Молодые рассказы - страница 3



Неделю назад ей родители подарили плюшевую игрушку, чёрного крота в синих шортиках на лямках, так теперь она всюду таскала его с собой, не выпускала из рук и иногда гладила. Когда дети у неё отбирали её игрушку, то она не плакала и гонялась за ним, а просто садилась на пол и начинала беззвучно всхлипывать. Это была жалостливая, молчаливая девочка.

Дуся считала себя самой главной в этой компании и вообще в садике. Даже главней Марины Витольдовны. Она не воспринимала воспитательницу, очень её не любила и постоянно старалась посмеяться над ней, потому что считала, что Марина Витольдовна смеялась над ней.

– Дусенька, сядь, пожалуйста, ровно. А то спинка будет неровной, как крючок. Ты же не хочешь быть крюськом? – говорила Марина Витольдовна, когда подходила к их месту и принималась им подыгрывать.

– Я Евдокия! И у меня красивая спинка, ясно? – отворачивалась и хваталась за чашку.

– Хорошо-хорошо, я и не говорю, что у тебя она не красивая, что ты… – пугалась всегда Марина Витольдовна резкости девочки и обращалась к другим. – Нусь, как твой кротик поживает?

– Заболел… – удручённо вздыхала Нуся.

– Ой, какая беда! Может, ему чайку дать?

– Мо-оже-ет… – лениво растягивала Нуся и подавала чай игрушке. – Не хочет.

– Ох, ну попозже дашь тогда. Мусь, ну как же так? Ты что, так нельзя! Нельзя же на одну тарелку выкладывать и печенья и пирожные вместе. Ну ты что, как я тебе показывала?

– Ой, а я совсем что-то замоталась, завертелась. Совсем что-то уже не вижу. Замудохалася совсем…

Марина Витольдовна улыбалась подвижной девочке, которая напоминала ей няню – такую же хозяйственную, подвижную, ругающуюся на пыль, на грязные штанишки, на недоеденную кашку, на покосившуюся причёску.

– Аглаш, ты сегодня будешь рассказывать стишок? Выучила?

– Да! Буду! – вскрикивала Аглая и расходилась краской. Марина Витольдовна потрепала её за макушку, сказала детям, чтобы они развлекались и не баловались, и отошла с грустным вздохом. Она всегда отделяла Аглаю от компании Дуси, Муси и Нуси (поэтому и называла их так), потому что видела в ней что-то светлое и неуловимое, аристократическое.

Марина Витольдовна видела в Аглае свою молодую бабушку. У неё сохранился целый альбом со старыми потёртыми фотографиями, где её двадцатилетние бабушка и дедушка вместе со своими родителями играются перед усадьбой. Перед той самой усадьбой… И бабушка такая красивая на фотографиях, в таких светлых, атласных платьишках, у неё такие коротенькие волосы и… В общем, Марина Витольдовна всегда могла распознать родную душу, интеллигентную и добрую.

– Моя мама говорит, что наша воспитательница стерва, – сказала Евдокия. Девочка, если можно так сказать, была всегда более продвинутой её сверстниц. Она всегда старалась подслушать разговоры взрослых, говорить их словами, даже если не понимала их смысла, перенимать жесты и взгляды.
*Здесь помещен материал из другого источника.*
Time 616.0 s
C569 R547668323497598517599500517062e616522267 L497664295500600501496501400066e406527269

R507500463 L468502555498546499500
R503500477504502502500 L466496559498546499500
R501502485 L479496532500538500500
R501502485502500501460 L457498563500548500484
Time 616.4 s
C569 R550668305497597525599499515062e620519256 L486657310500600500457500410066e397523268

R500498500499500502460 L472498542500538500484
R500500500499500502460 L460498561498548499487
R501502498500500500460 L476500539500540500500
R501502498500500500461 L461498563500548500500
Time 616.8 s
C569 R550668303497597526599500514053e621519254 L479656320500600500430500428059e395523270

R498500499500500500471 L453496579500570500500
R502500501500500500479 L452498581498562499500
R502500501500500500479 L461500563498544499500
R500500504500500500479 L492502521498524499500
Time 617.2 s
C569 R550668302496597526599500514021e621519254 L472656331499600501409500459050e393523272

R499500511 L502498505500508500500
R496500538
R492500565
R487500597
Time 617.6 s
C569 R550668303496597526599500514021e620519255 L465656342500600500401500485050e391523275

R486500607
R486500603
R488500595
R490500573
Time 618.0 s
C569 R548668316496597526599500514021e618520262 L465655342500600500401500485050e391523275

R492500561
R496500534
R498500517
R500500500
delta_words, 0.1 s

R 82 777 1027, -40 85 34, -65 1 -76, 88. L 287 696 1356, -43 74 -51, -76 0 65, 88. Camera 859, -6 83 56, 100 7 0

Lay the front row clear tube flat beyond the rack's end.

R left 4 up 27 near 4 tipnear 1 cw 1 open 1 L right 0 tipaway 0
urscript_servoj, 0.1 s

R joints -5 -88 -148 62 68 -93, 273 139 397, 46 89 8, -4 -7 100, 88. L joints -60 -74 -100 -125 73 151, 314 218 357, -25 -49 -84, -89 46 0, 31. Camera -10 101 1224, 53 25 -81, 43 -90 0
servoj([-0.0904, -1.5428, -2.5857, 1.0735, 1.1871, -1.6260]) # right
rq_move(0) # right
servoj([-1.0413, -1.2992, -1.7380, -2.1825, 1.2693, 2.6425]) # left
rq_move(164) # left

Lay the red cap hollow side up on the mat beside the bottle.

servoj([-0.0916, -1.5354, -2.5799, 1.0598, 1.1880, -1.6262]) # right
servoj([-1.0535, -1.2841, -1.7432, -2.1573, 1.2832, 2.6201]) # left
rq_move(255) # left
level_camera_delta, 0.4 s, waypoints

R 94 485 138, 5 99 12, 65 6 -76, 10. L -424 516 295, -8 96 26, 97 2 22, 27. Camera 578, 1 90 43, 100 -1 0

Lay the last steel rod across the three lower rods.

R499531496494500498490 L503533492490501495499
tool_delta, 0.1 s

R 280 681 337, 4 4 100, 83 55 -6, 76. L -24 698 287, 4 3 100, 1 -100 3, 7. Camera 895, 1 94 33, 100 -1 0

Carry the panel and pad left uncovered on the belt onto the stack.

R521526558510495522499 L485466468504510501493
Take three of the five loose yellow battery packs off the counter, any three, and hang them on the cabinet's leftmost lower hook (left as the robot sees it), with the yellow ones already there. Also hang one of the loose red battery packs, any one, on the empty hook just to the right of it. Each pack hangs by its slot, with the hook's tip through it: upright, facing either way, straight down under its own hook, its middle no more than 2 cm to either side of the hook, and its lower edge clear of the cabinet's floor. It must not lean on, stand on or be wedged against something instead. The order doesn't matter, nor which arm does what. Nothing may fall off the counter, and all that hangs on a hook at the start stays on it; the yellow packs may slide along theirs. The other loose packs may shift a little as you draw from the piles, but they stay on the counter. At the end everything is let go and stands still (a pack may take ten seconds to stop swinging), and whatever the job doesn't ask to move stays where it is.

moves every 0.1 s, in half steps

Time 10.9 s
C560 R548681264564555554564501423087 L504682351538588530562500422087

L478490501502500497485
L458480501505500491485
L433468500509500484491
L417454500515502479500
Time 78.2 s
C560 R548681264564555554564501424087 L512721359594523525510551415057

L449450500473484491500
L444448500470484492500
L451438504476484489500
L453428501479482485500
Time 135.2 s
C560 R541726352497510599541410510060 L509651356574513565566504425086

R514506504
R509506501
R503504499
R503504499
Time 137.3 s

– А что это? – спрашивала Муся.

– Это та женщина, которая говорит приятные слова, но на самом деле говорит плохие слова, – объясняла Дуся, строя из себя учительницу. Ей всегда нравились роли «свысока».

– Это как это? – допытывалась Муся.

– А так, когда она говорит, что ты хорошая и молодец, то думает она, что ты нехорошая и не молодец.

– Вот и мой кротик также… Он говорит мне, что всё с ним будет хорошо, а думает, что будет не хорошо, – тихо проговорила Нуся.

– Ань! Это игрушка! С ней всегда всё будет хорошо! – вскричала Дуся.